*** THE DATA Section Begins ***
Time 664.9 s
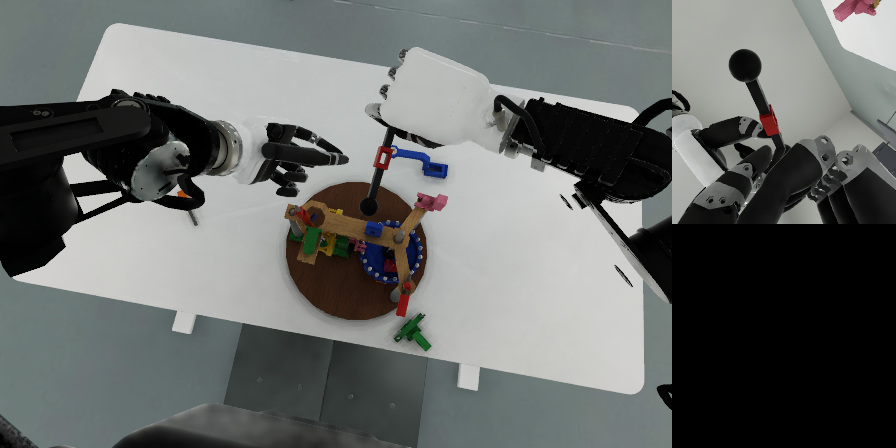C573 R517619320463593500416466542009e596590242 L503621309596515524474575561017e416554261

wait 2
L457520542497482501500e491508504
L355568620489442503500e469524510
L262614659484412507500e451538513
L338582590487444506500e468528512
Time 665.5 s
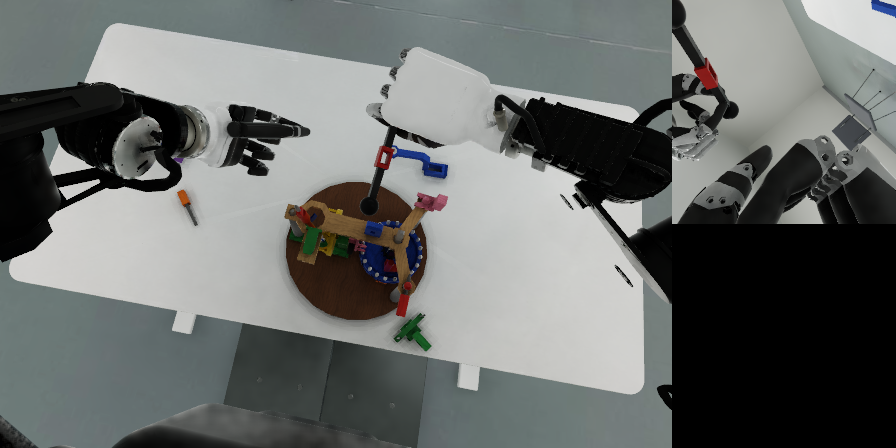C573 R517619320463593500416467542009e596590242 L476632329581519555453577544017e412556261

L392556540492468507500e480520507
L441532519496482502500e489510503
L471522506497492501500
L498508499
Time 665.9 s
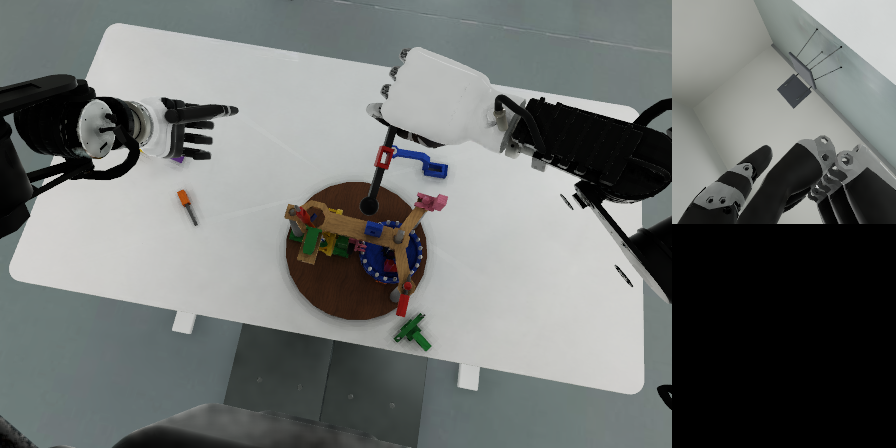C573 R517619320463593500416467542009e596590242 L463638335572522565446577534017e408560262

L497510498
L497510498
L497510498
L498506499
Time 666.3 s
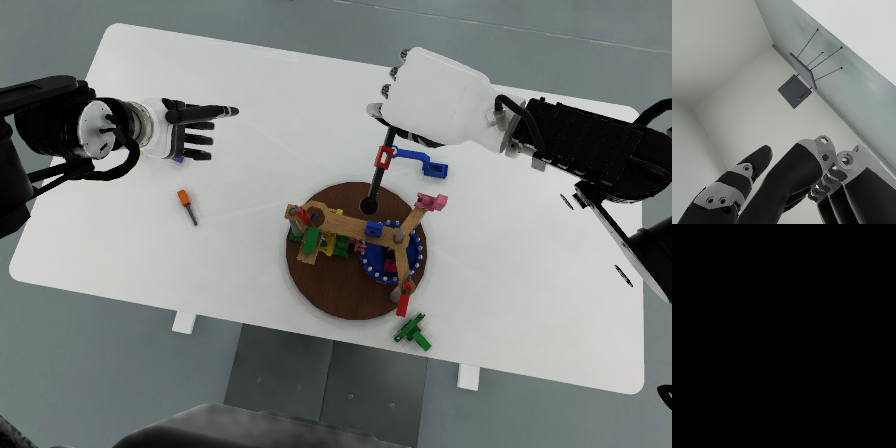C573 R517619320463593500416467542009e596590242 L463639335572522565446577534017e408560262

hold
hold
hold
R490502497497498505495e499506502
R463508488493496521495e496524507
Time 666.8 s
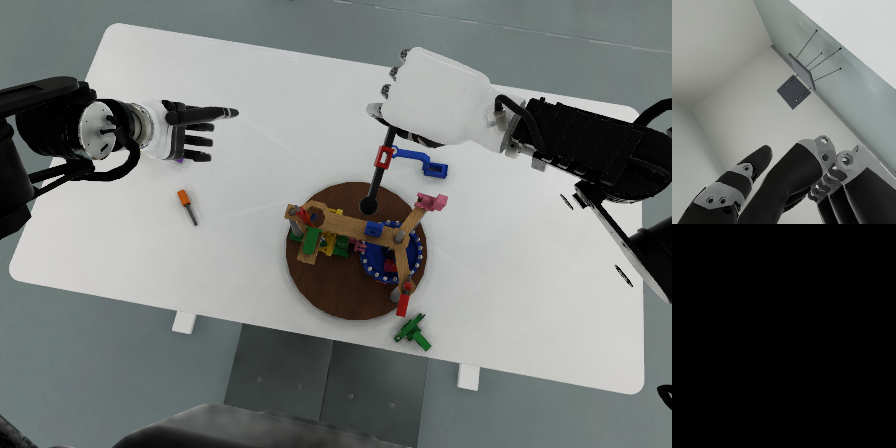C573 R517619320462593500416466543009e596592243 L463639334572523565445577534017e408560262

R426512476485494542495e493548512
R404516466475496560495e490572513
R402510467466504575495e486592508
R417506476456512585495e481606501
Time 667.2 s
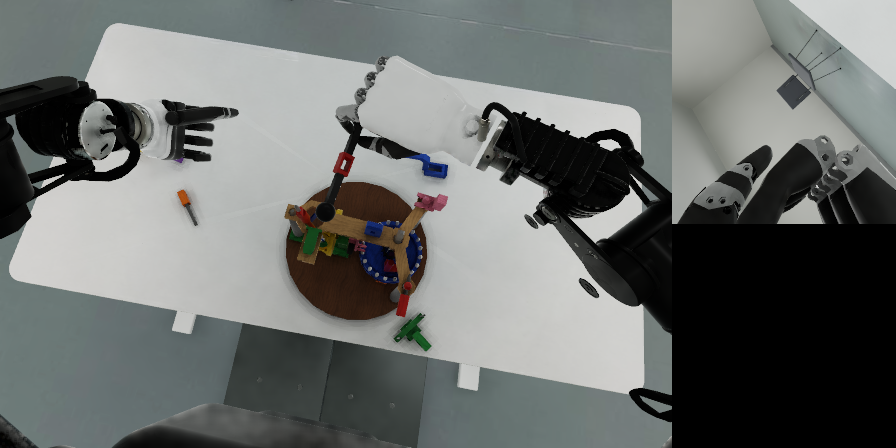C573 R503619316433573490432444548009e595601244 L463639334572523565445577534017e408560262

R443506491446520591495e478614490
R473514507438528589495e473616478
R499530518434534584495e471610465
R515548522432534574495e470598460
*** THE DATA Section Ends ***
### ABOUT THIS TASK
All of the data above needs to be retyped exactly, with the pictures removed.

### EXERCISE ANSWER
Time 664.9 s
C573 R517619320463593500416466542009e596590242 L503621309596515524474575561017e416554261

wait 2
L457520542497482501500e491508504
L355568620489442503500e469524510
L262614659484412507500e451538513
L338582590487444506500e468528512
Time 665.5 s
C573 R517619320463593500416467542009e596590242 L476632329581519555453577544017e412556261

L392556540492468507500e480520507
L441532519496482502500e489510503
L471522506497492501500
L498508499
Time 665.9 s
C573 R517619320463593500416467542009e596590242 L463638335572522565446577534017e408560262

L497510498
L497510498
L497510498
L498506499
Time 666.3 s
C573 R517619320463593500416467542009e596590242 L463639335572522565446577534017e408560262

hold
hold
hold
R490502497497498505495e499506502
R463508488493496521495e496524507
Time 666.8 s
C573 R517619320462593500416466543009e596592243 L463639334572523565445577534017e408560262

R426512476485494542495e493548512
R404516466475496560495e490572513
R402510467466504575495e486592508
R417506476456512585495e481606501
Time 667.2 s
C573 R503619316433573490432444548009e595601244 L463639334572523565445577534017e408560262

R443506491446520591495e478614490
R473514507438528589495e473616478
R499530518434534584495e471610465
R515548522432534574495e470598460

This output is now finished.